1972年に肢体不自由児施設である神奈川県立ゆうかり園に入職し,入園療育部門・通園療育部門・(超)早期療育部門・地域療育支援部門で療育チームの一員として理学療法に携わってきた。1970~80年代にかけて肢体不自由児施設は,①脳性まひ化・重度化・低年齢化の流れを一層加速し,②早期診断に引き続く早期治療に理学療法士による早期介入が精力的に展開されるようになった(いわゆる超早期療育)。一方,③脳性まひ児療育における多職種によるチームアプローチの重要性が提唱され,職種間の相互理解や連携のあり方が盛んに議論された。さらに,④入園(入所)療育から在宅療育・通所療育を主体とする地域療育体制へとその軸足が転換されていった時期でもあった。

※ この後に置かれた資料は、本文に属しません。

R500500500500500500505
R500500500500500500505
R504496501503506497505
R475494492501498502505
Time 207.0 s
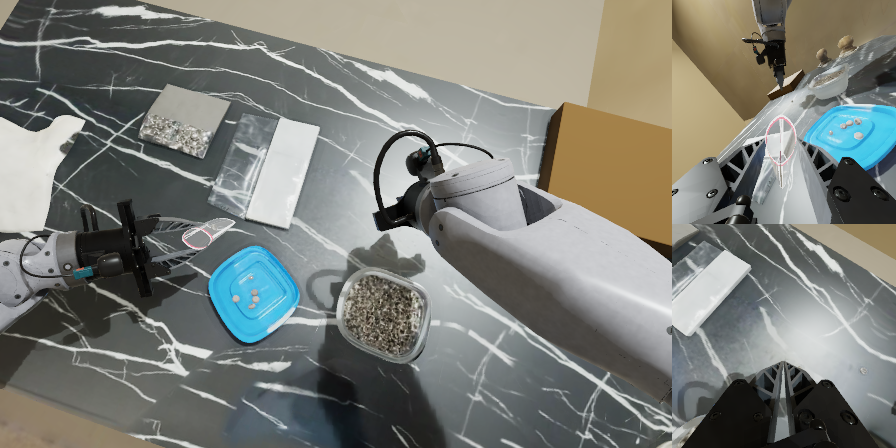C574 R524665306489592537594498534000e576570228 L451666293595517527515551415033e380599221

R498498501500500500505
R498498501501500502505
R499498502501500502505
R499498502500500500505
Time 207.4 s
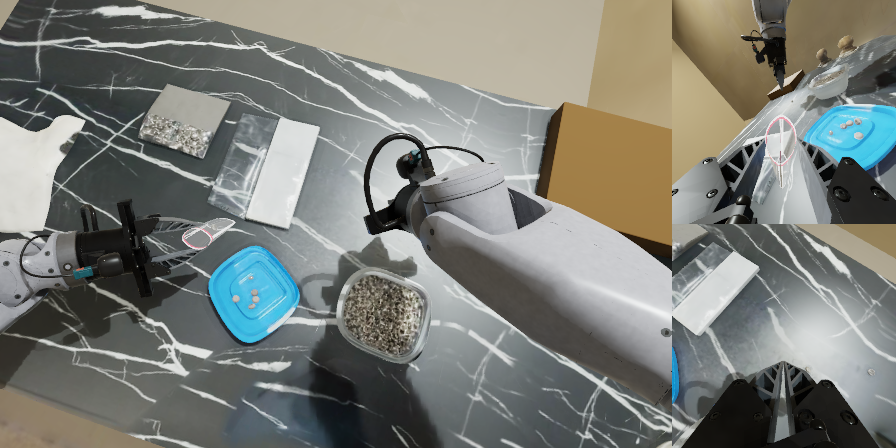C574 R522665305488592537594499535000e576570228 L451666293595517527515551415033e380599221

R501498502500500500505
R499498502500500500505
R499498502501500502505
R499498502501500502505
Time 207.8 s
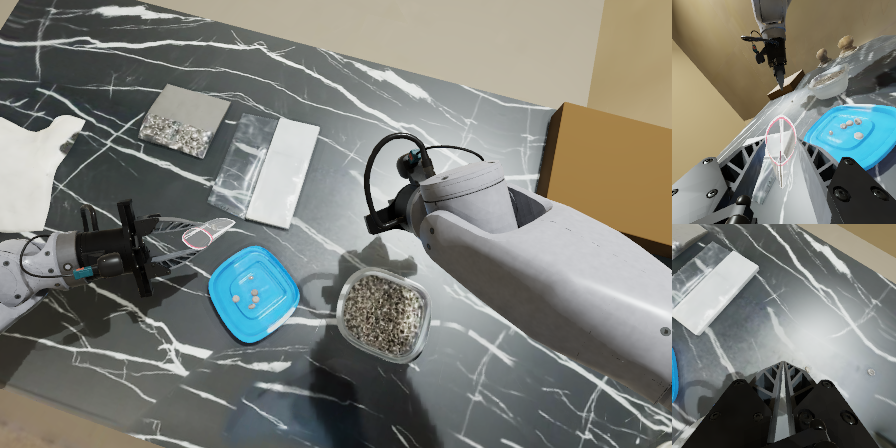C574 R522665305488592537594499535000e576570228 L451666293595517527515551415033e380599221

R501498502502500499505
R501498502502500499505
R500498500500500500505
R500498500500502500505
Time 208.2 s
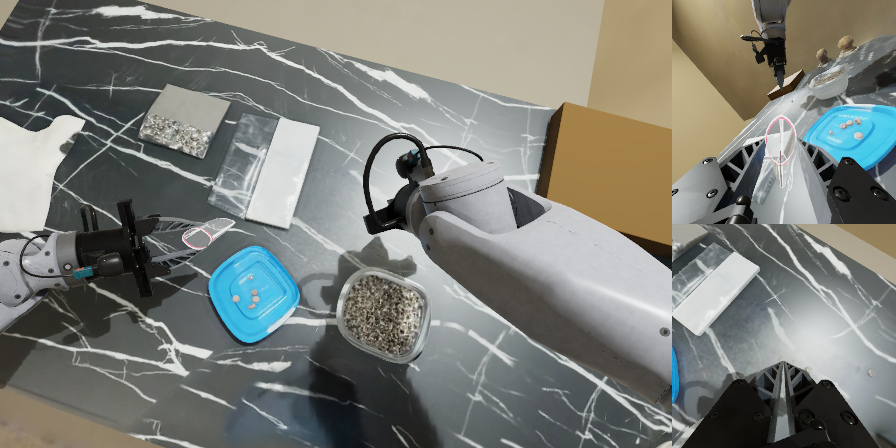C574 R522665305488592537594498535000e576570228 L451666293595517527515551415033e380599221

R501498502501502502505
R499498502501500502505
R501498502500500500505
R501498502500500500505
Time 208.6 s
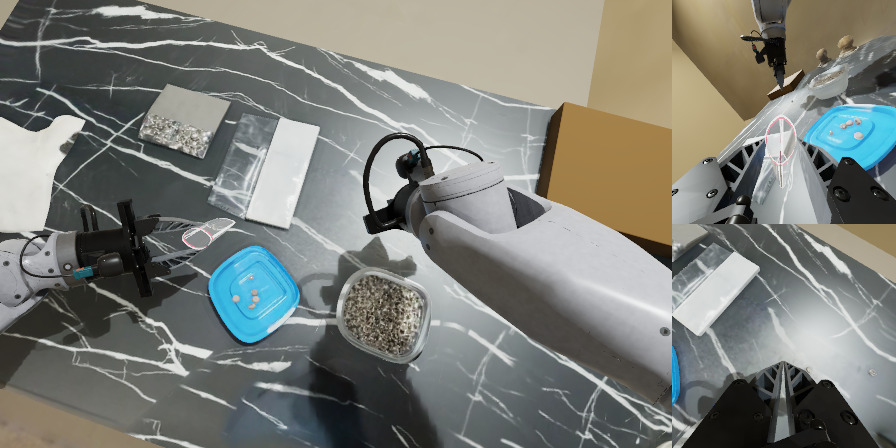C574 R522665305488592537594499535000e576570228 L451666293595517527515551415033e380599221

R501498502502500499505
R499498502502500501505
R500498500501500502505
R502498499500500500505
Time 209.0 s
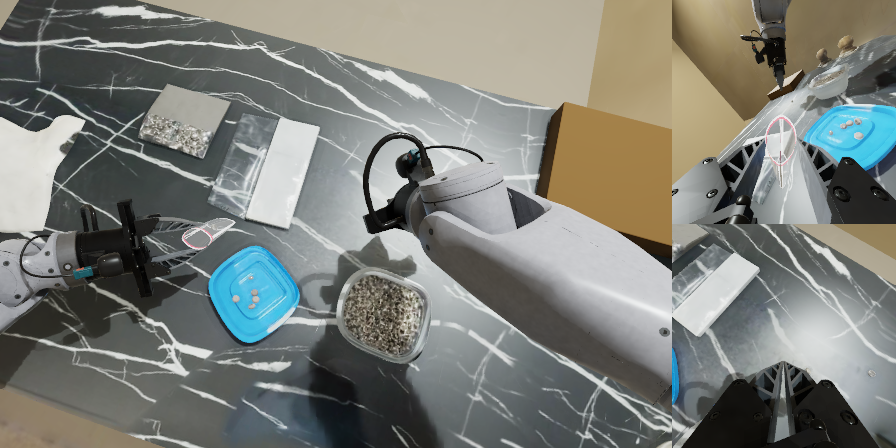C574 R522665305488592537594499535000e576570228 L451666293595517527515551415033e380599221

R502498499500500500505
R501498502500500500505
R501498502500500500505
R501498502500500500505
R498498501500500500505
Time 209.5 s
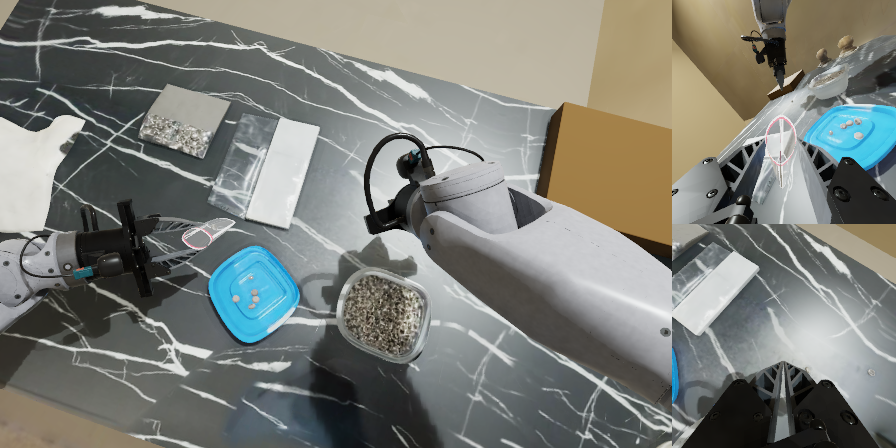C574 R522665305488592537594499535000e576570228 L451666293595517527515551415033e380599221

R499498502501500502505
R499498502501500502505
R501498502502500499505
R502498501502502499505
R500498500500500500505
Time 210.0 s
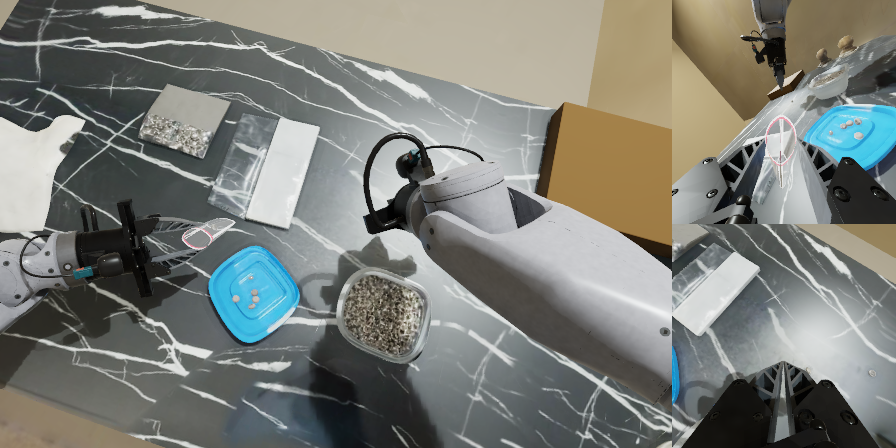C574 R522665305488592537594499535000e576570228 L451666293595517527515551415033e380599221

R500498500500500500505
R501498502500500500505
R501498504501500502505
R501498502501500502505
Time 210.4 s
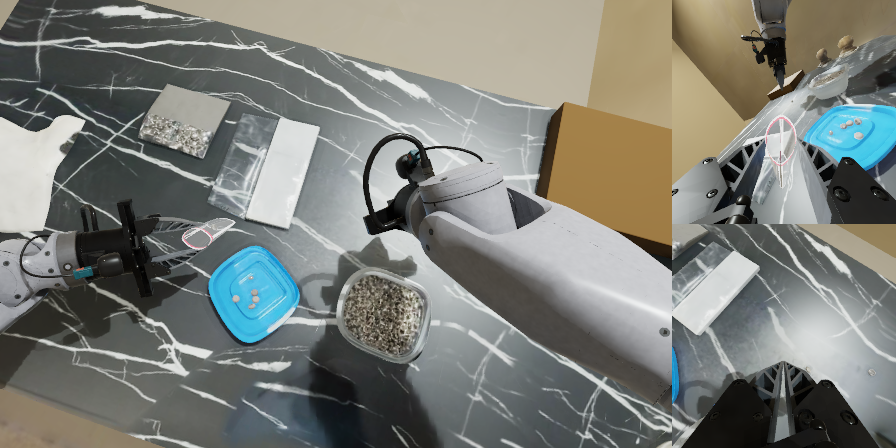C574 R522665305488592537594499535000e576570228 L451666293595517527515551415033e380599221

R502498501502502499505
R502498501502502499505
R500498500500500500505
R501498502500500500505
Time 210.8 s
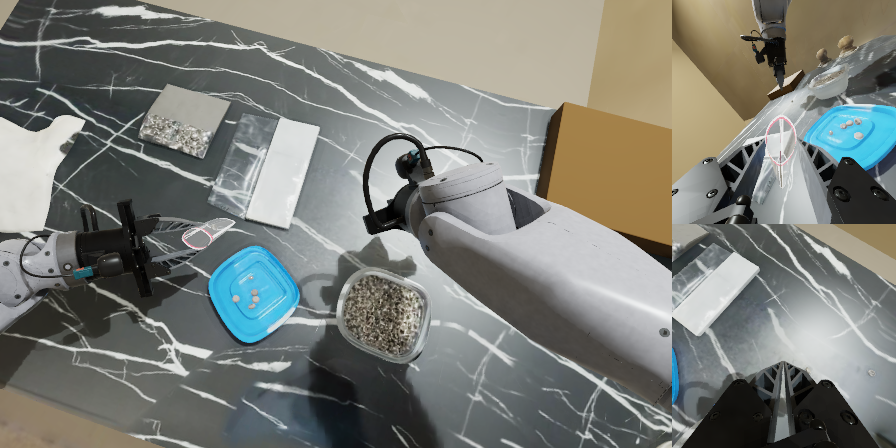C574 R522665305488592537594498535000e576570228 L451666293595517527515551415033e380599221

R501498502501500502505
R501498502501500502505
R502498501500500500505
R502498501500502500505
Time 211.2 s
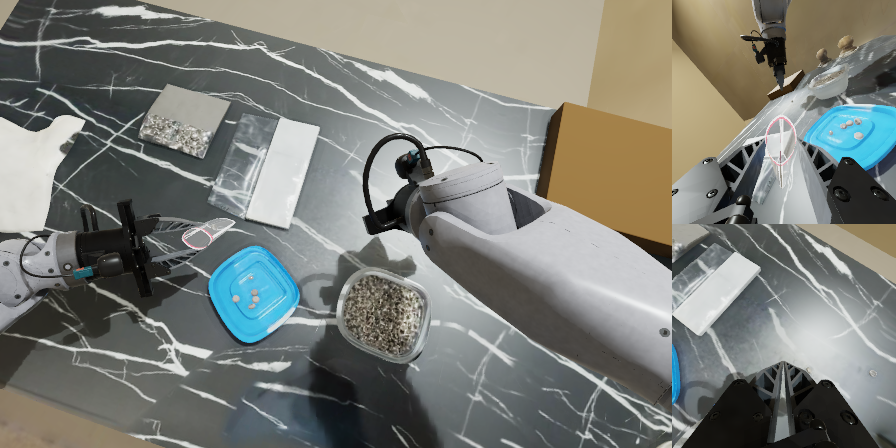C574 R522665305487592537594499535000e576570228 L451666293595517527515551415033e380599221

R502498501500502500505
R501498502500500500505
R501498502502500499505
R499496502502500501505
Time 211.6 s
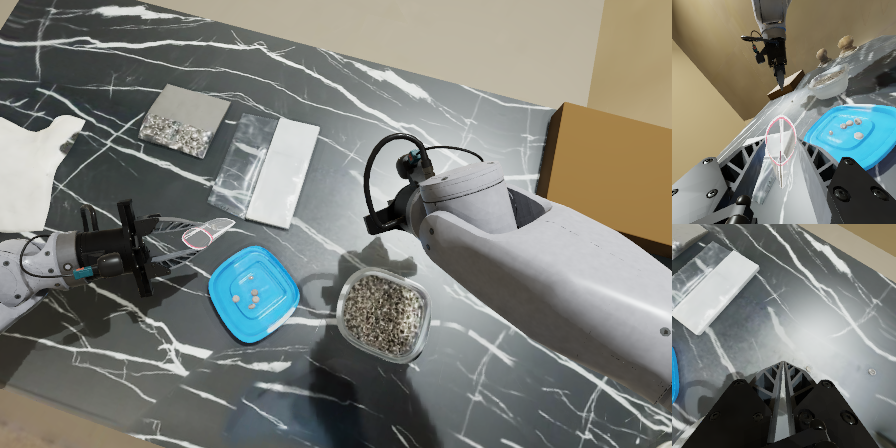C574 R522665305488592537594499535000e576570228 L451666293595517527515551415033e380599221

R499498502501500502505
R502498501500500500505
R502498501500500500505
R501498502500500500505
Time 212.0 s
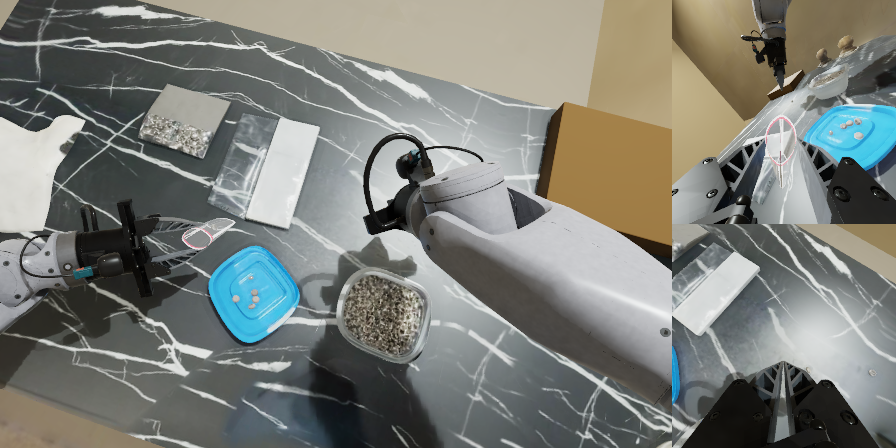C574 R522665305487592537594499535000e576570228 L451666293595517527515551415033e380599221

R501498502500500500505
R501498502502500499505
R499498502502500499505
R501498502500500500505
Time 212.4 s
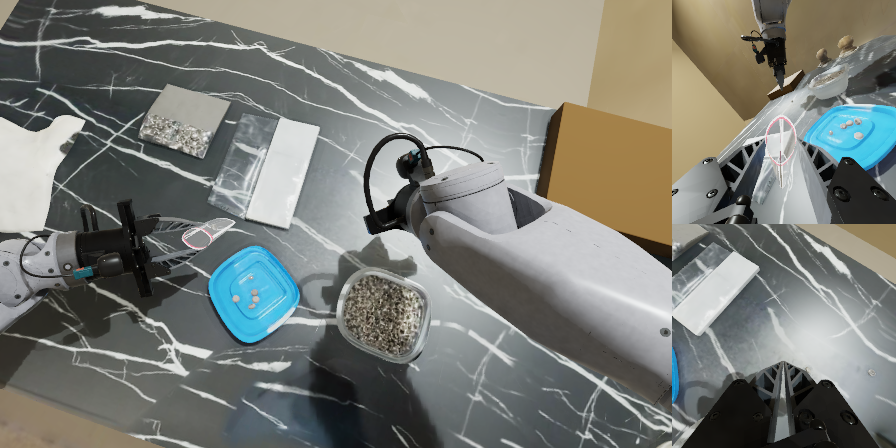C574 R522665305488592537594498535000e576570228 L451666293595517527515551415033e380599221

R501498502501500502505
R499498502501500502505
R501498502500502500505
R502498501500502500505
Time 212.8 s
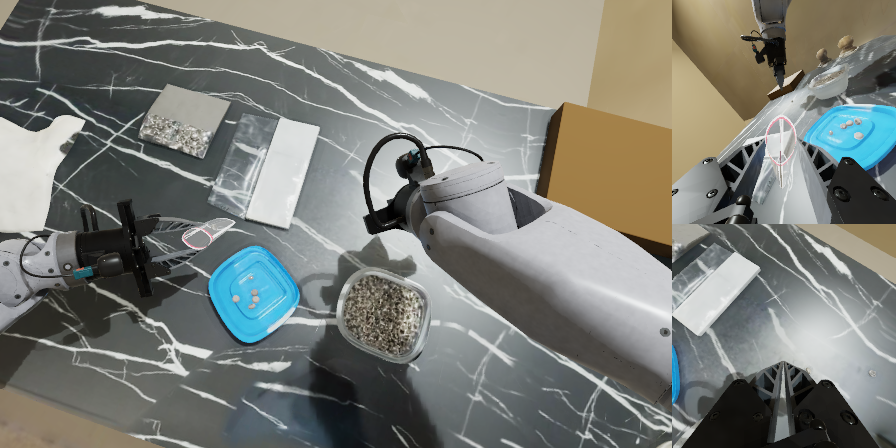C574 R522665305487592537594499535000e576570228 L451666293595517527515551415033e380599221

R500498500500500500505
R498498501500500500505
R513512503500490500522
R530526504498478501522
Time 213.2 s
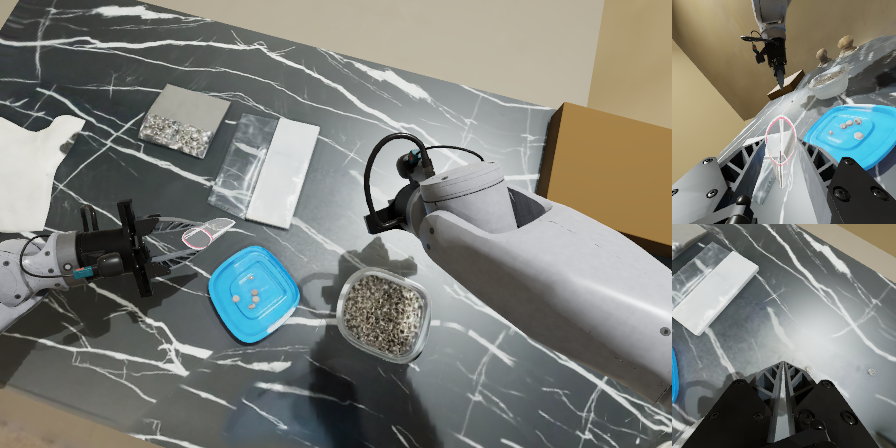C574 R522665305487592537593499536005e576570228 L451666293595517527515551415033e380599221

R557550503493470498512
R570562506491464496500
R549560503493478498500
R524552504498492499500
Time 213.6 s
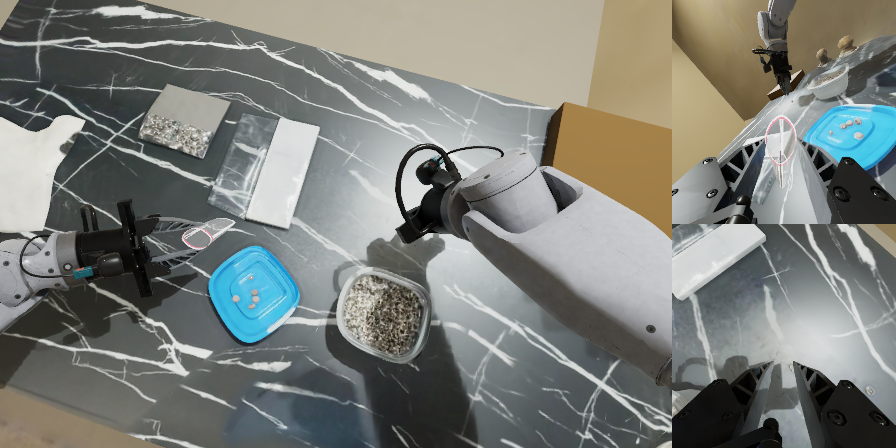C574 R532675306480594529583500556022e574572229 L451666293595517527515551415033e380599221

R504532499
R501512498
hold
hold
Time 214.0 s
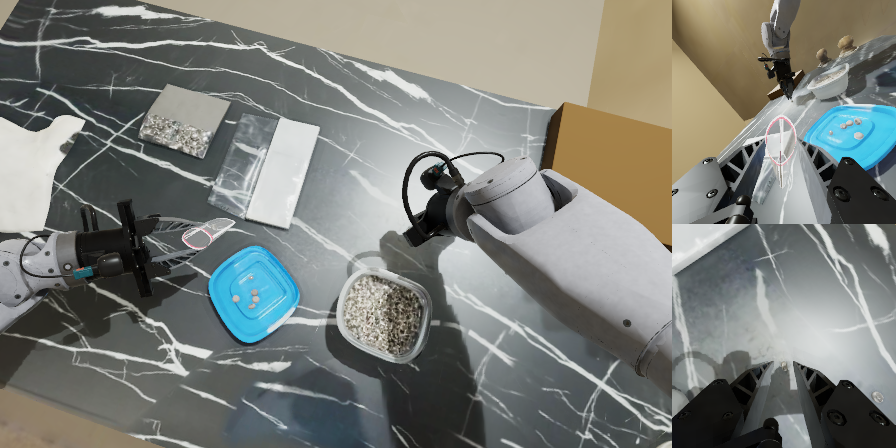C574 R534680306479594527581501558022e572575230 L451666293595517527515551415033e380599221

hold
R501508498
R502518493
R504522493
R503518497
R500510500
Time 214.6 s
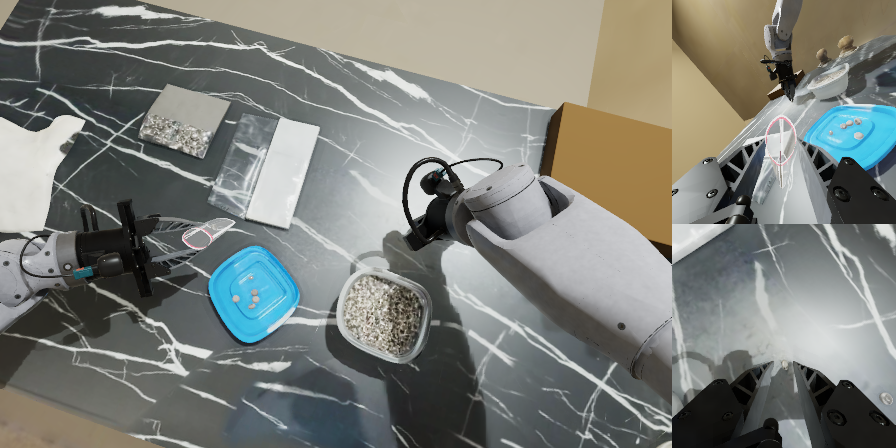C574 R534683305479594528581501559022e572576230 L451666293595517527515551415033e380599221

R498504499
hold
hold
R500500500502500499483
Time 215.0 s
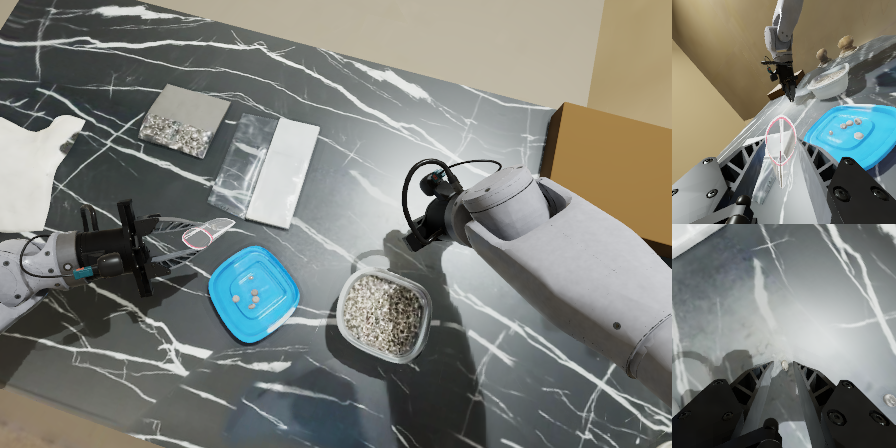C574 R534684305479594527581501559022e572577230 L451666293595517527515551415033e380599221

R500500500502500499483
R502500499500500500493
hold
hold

幸いにもこのような時期に,在宅地域療育支援の視点から連携システム構築の過程に関与することができたことは貴重な経験となり,小児理学療法の幅を広げその基盤を作ってくれた。
1996年にゆうかり園は中央児童相談所・障害者更生相談所と併合され総合療育相談センターとなり,ますます児童福祉・障害福祉からの視点が尊重されるようになった。
1998年に突然,異動になった。入所者180人の殆どが脳性まひ者,平均年齢57歳,私と同い年(当時48歳)の脳性まひ者が数人もいるという肢体不自由者療護施設で,これまで経験してきた在宅地域療育を推進し支援していく小児理学療法の世界とは全く異なる施設を終の棲家とする肢体不自由者の生活の場であった。小児の世界には二度と戻ってこないであろうと一大決心しての異動であったが,5年後に元の職場に呼び戻された。与えられた仕事はシステム作りから参画して中心的に推進してきた早期療育外来ではなく,新規に開始される県立養護学校と県立知的障害者施設への支援事業であった。
このような私の拙い経験を通して,療育の中で理学療法が担った役割について述べ,小児理学療法の理念についてお伝えできれば幸いである。